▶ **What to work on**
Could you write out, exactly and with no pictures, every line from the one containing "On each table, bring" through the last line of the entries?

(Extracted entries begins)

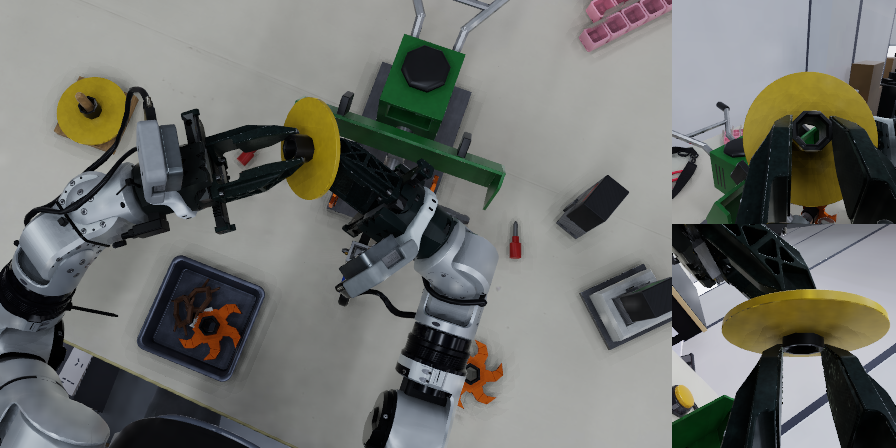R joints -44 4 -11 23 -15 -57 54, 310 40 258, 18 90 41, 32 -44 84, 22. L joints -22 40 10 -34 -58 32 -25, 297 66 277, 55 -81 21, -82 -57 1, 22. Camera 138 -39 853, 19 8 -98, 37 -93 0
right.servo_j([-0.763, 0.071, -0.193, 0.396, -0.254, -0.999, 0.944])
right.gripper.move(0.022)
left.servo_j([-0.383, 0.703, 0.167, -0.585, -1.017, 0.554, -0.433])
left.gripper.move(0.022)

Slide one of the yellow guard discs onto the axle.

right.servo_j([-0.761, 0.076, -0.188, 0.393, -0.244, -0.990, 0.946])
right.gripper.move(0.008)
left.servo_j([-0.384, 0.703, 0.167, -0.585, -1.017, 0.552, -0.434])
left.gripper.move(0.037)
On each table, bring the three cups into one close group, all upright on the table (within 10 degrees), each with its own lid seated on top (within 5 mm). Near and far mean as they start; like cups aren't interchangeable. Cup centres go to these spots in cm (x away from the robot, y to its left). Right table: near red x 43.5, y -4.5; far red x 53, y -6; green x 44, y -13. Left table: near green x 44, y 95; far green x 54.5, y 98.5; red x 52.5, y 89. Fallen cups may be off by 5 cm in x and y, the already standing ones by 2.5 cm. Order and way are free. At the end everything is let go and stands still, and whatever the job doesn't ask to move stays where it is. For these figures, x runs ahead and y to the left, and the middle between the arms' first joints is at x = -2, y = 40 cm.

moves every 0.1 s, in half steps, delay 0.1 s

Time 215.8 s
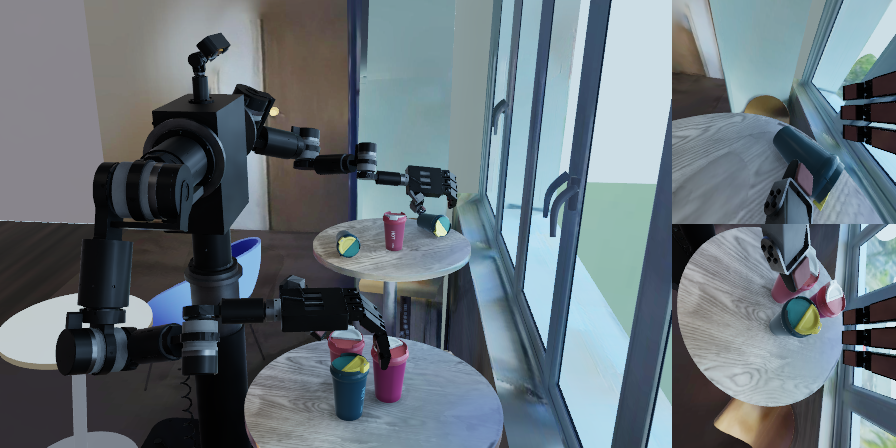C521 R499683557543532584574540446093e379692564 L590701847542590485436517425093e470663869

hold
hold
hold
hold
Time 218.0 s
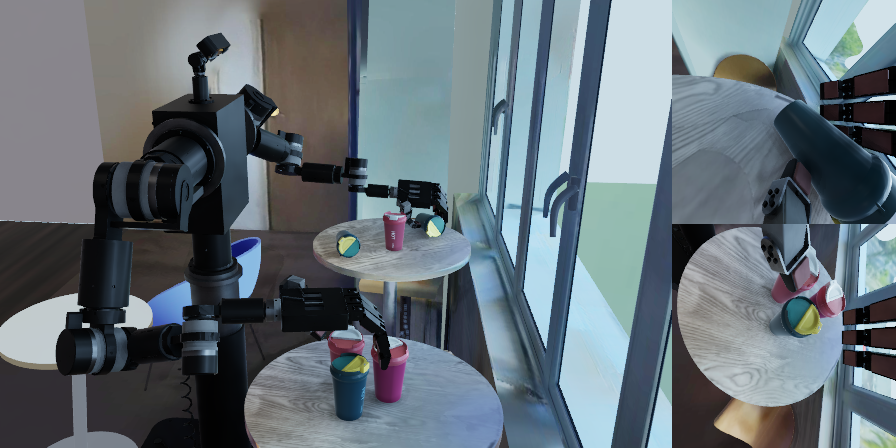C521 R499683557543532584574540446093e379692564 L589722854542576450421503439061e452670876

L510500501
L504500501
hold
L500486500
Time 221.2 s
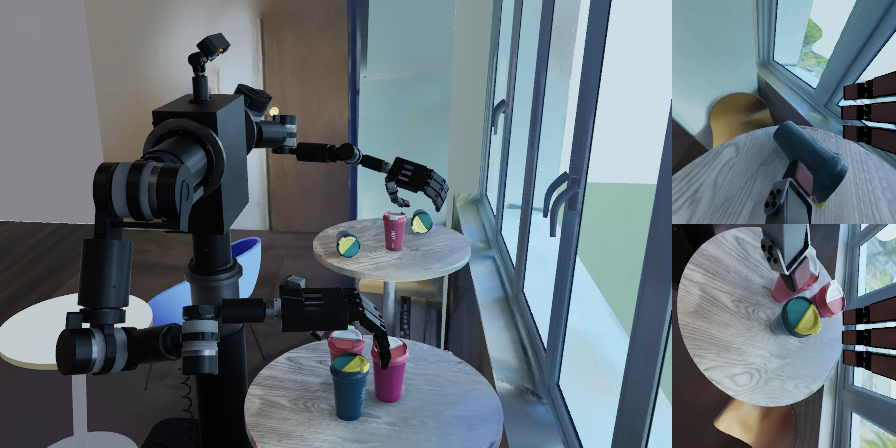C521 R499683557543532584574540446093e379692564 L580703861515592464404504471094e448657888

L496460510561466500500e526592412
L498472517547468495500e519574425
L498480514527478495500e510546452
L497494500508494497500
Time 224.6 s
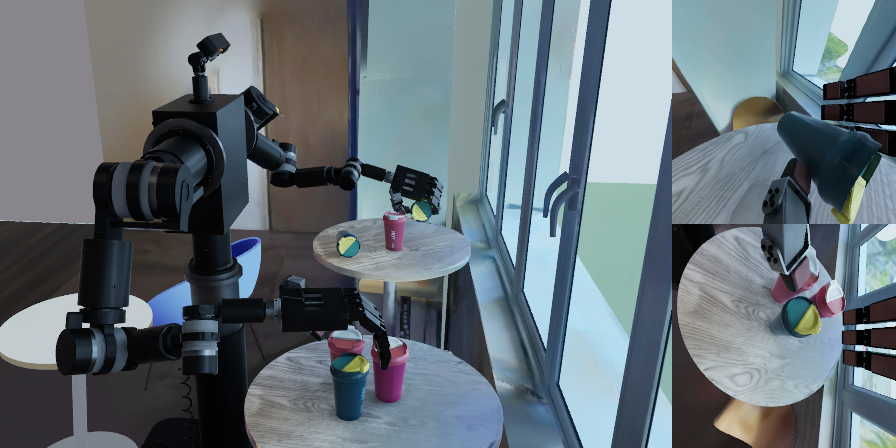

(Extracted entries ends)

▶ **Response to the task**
On each table, bring the three cups into one close group, all upright on the table (within 10 degrees), each with its own lid seated on top (within 5 mm). Near and far mean as they start; like cups aren't interchangeable. Cup centres go to these spots in cm (x away from the robot, y to its left). Right table: near red x 43.5, y -4.5; far red x 53, y -6; green x 44, y -13. Left table: near green x 44, y 95; far green x 54.5, y 98.5; red x 52.5, y 89. Fallen cups may be off by 5 cm in x and y, the already standing ones by 2.5 cm. Order and way are free. At the end everything is let go and stands still, and whatever the job doesn't ask to move stays where it is. For these figures, x runs ahead and y to the left, and the middle between the arms' first joints is at x = -2, y = 40 cm.

moves every 0.1 s, in half steps, delay 0.1 s

Time 215.8 s
C521 R499683557543532584574540446093e379692564 L590701847542590485436517425093e470663869

hold
hold
hold
hold
Time 218.0 s
C521 R499683557543532584574540446093e379692564 L589722854542576450421503439061e452670876

L510500501
L504500501
hold
L500486500
Time 221.2 s
C521 R499683557543532584574540446093e379692564 L580703861515592464404504471094e448657888

L496460510561466500500e526592412
L498472517547468495500e519574425
L498480514527478495500e510546452
L497494500508494497500
Time 224.6 s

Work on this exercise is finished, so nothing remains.